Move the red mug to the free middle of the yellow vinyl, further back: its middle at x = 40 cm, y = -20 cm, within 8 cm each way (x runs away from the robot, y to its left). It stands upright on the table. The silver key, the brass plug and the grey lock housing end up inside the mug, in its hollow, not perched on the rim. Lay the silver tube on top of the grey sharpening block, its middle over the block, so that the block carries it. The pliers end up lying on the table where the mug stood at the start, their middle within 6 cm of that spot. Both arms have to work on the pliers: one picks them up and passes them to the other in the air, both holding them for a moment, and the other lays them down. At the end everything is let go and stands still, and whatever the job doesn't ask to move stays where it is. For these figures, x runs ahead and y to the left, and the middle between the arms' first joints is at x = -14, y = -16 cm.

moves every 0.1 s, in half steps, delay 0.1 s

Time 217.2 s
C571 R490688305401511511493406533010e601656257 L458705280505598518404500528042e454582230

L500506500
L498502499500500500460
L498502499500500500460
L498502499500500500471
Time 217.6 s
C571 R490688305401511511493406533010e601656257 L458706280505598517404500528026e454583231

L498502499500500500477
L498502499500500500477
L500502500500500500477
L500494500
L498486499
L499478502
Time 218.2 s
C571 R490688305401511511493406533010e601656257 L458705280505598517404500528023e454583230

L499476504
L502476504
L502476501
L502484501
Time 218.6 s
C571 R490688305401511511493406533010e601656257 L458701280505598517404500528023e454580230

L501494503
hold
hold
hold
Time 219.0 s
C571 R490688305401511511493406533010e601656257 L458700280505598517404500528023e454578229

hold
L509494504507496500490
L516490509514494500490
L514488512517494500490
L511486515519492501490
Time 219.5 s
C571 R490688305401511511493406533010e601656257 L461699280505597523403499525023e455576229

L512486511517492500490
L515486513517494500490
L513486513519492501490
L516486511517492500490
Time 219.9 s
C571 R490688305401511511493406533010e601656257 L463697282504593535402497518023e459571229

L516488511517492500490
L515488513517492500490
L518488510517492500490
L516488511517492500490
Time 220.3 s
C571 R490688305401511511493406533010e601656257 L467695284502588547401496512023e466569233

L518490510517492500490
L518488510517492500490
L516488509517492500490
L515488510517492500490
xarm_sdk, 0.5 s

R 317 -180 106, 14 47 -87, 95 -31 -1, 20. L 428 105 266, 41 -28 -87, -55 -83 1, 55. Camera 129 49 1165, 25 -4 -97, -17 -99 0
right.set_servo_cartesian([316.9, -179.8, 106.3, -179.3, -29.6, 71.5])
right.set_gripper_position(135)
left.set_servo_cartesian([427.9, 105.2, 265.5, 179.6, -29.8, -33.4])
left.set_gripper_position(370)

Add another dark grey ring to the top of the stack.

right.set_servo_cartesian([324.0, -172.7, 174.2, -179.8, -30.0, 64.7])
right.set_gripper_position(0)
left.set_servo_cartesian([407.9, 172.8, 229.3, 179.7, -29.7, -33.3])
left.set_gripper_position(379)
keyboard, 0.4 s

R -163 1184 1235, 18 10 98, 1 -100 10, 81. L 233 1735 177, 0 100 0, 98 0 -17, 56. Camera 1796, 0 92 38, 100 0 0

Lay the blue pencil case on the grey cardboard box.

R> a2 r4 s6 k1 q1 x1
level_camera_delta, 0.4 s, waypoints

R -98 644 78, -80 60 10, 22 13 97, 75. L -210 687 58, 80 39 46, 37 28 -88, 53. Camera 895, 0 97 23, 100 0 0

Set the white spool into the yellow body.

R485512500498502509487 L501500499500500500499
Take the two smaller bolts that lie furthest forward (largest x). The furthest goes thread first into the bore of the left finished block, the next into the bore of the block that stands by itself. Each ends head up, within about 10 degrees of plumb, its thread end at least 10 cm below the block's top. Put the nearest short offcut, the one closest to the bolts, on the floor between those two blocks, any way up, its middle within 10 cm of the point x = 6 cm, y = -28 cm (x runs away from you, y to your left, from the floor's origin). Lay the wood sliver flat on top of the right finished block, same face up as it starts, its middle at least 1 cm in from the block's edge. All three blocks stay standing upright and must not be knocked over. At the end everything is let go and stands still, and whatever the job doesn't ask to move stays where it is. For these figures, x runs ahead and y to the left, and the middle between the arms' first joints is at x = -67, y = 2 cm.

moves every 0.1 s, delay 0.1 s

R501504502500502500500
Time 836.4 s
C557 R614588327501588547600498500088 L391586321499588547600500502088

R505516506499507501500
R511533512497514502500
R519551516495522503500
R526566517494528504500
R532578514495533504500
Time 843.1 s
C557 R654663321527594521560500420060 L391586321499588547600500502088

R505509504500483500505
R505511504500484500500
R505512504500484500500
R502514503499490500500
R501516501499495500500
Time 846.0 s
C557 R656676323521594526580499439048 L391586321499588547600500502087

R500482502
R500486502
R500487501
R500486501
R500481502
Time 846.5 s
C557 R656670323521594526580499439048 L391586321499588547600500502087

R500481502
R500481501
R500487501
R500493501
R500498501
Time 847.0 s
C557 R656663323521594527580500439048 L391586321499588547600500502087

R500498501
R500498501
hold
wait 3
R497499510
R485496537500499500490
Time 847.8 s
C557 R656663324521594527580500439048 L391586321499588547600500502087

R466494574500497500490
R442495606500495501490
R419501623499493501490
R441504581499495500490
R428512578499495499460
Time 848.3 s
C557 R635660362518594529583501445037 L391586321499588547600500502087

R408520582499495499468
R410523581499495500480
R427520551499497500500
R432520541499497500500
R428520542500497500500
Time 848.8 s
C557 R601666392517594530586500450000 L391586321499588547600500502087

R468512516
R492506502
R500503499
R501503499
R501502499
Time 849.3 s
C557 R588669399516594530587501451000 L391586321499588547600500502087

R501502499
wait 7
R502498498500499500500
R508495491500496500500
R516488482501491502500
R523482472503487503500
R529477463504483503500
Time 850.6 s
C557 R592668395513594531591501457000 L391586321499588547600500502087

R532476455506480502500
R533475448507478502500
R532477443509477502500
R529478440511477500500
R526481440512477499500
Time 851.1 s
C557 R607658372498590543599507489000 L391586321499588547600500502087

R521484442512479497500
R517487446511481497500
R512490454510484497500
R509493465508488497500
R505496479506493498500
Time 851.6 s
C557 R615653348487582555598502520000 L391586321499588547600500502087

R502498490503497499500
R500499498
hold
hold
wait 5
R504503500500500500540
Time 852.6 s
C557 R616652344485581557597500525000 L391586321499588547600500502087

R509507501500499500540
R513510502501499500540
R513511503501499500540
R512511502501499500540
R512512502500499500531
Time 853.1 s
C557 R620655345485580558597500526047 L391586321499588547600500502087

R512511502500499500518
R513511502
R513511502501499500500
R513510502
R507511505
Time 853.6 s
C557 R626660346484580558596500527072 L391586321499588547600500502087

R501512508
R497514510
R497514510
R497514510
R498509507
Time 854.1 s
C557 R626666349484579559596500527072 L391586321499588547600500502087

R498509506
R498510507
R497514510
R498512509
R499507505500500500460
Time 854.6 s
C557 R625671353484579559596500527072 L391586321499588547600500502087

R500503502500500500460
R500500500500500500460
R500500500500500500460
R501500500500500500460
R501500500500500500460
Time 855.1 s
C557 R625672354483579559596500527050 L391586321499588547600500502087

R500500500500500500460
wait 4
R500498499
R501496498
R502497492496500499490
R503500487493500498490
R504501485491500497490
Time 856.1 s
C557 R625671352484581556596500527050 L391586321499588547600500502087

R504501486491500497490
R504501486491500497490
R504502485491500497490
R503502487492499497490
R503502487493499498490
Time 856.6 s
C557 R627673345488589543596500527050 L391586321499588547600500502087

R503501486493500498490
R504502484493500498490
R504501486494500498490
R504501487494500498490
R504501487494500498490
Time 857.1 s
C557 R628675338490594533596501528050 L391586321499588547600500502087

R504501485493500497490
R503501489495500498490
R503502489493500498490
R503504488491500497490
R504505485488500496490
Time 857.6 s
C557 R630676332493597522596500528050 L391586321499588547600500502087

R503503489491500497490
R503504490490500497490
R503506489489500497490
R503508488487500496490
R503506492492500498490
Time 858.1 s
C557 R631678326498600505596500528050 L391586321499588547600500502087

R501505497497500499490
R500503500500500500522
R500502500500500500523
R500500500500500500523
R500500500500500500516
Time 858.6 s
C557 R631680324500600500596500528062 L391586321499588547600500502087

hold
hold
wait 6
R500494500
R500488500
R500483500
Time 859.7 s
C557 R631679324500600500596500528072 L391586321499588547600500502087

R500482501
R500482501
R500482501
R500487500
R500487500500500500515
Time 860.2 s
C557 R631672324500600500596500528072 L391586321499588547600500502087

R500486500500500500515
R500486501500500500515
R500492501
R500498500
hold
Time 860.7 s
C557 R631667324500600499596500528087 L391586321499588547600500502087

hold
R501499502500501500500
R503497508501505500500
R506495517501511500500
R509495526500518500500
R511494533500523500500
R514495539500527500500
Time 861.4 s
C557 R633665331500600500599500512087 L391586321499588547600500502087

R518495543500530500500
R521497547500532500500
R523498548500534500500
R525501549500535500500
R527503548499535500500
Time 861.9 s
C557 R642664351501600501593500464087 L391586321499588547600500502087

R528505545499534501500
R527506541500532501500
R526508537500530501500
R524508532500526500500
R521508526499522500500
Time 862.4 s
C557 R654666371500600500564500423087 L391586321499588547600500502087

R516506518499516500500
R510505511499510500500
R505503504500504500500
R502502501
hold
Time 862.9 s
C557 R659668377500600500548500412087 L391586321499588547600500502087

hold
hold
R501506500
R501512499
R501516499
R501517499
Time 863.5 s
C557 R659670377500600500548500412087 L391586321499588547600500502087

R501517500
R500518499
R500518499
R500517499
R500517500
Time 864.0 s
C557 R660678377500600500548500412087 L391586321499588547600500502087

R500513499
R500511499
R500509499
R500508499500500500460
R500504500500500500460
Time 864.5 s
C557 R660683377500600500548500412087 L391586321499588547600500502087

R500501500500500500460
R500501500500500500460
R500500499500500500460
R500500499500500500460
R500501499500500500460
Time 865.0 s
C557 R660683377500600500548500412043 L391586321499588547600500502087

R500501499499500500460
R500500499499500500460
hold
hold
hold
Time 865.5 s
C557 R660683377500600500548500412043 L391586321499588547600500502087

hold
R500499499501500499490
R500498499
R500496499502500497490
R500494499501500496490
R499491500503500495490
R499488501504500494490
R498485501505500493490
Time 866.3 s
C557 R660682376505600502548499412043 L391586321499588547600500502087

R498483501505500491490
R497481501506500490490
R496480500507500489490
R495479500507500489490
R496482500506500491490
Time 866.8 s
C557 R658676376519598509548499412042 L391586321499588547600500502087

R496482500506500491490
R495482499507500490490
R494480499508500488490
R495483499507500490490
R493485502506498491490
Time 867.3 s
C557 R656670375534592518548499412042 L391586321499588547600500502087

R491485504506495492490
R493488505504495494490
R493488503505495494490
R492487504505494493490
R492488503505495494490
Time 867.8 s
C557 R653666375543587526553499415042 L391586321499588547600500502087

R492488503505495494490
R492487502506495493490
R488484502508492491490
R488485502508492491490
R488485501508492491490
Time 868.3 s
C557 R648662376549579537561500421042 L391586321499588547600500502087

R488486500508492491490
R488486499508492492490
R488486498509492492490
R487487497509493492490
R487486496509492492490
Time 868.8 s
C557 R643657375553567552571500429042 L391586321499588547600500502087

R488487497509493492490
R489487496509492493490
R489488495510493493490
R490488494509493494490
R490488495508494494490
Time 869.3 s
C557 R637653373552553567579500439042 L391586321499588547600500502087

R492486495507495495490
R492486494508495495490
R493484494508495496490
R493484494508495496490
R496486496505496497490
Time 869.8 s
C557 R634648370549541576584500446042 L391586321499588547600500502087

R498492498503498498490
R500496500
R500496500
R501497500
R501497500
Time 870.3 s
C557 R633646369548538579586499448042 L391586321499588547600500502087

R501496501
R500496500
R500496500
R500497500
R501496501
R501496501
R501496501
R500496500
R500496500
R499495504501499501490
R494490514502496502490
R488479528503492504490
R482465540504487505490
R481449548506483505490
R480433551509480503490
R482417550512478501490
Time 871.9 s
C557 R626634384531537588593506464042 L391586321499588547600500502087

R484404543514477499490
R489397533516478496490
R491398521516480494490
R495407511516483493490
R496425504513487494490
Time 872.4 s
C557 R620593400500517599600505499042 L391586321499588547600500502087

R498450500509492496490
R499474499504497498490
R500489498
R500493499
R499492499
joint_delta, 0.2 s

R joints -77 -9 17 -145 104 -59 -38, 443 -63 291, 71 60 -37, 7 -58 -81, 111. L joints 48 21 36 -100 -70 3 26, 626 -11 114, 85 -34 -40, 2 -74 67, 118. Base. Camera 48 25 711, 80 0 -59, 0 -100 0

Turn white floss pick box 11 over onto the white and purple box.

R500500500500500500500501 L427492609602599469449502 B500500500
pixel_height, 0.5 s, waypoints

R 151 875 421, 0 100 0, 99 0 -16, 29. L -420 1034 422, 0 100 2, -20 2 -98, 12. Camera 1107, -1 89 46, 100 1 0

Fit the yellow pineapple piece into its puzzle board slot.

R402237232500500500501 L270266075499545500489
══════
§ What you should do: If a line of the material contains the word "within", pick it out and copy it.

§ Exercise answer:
Move the red mug to the free middle of the yellow vinyl, further back: its middle at x = 40 cm, y = -20 cm, within 8 cm each way (x runs away from the robot, y to its left). It stands upright on the table. The silver key, the brass plug and the grey lock housing end up inside the mug, in its hollow, not perched on the rim. Lay the silver tube on top of the grey sharpening block, its middle over the block, so that the block carries it. The pliers end up lying on the table where the mug stood at the start, their middle within 6 cm of that spot. Both arms have to work on the pliers: one picks them up and passes them to the other in the air, both holding them for a moment, and the other lays them down. At the end everything is let go and stands still, and whatever the job doesn't ask to move stays where it is. For these figures, x runs ahead and y to the left, and the middle between the arms' first joints is at x = -14, y = -16 cm.
Take the two smaller bolts that lie furthest forward (largest x). The furthest goes thread first into the bore of the left finished block, the next into the bore of the block that stands by itself. Each ends head up, within about 10 degrees of plumb, its thread end at least 10 cm below the block's top. Put the nearest short offcut, the one closest to the bolts, on the floor between those two blocks, any way up, its middle within 10 cm of the point x = 6 cm, y = -28 cm (x runs away from you, y to your left, from the floor's origin). Lay the wood sliver flat on top of the right finished block, same face up as it starts, its middle at least 1 cm in from the block's edge. All three blocks stay standing upright and must not be knocked over. At the end everything is let go and stands still, and whatever the job doesn't ask to move stays where it is. For these figures, x runs ahead and y to the left, and the middle between the arms' first joints is at x = -67, y = 2 cm.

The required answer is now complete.